As in the burning of flame, there is the dark, uncomfortable smoke of pain. There is the burning away of what once was the fixed self. There is the birth of new light and warmth.

As if, watching this flame of transformation, as a silent face in the darkness that the flame illuminates, is the face of death. Like Nachiketa in the Katha Upanishad, we find death present when we talk. We find death to be the invisible, yet palpable witness to our dialogue on the refashioning of the self – the painful gift that Shweta, in her passing away, has left for Arpita.

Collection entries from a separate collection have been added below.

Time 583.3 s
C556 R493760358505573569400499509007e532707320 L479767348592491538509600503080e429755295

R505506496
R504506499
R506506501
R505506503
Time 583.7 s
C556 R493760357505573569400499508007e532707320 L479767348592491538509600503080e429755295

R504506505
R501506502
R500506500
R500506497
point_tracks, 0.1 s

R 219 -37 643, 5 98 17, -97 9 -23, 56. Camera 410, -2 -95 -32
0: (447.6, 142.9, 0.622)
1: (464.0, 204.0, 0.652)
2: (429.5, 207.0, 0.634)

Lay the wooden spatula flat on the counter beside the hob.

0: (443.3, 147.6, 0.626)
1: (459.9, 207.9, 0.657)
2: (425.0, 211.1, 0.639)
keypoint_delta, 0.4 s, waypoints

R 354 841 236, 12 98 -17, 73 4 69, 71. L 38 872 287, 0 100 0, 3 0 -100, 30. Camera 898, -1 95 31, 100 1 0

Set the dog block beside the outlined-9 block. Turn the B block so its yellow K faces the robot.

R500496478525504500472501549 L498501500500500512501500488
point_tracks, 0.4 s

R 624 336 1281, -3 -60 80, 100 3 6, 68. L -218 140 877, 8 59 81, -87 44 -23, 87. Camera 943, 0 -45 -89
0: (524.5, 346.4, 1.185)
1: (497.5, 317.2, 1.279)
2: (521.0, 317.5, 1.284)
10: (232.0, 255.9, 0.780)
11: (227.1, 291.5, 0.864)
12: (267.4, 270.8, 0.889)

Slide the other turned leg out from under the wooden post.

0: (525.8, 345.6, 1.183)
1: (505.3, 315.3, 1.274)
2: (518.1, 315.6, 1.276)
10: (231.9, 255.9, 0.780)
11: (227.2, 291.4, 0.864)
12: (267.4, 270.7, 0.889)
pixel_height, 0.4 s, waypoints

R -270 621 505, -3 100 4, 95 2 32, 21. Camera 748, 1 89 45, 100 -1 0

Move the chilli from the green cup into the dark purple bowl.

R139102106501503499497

It is not easy. It is by no means devoid of pain. It is by no means a process that one would readily want to go through. It is truly a trial by fire, and I do not know how far Arpita would like to go into it, before she raises her arm and says, ‘stop’.

I do know that in the detailed particularities of Arpita and her loss of her sister, of her particular personality and life situation, of her particular culture, there is something which is not particular, but eternal. It is the intimate encounter with death.

That night when Shweta woke up Arpita and said she was going to die – that night is burnt into Arpita’s consciousness forever. Every day, she finds herself in that encounter with death, with the loss of that which was once one’s own.

Arpita is living an eternal human question – how does one respond to death? There are no fixed answers. In the flame of living and dying, there is freedom, at times as a living truth, at other times as possibility that one is too scared to step into.

And I, like a hospice worker, am simply present with the one undergoing this experience, seeing them, co-experiencing with them while their encounter with death does the work of bringing change and grace. I am deeply privileged to be Arpita’s witness, companion, fellow traveller in this journey.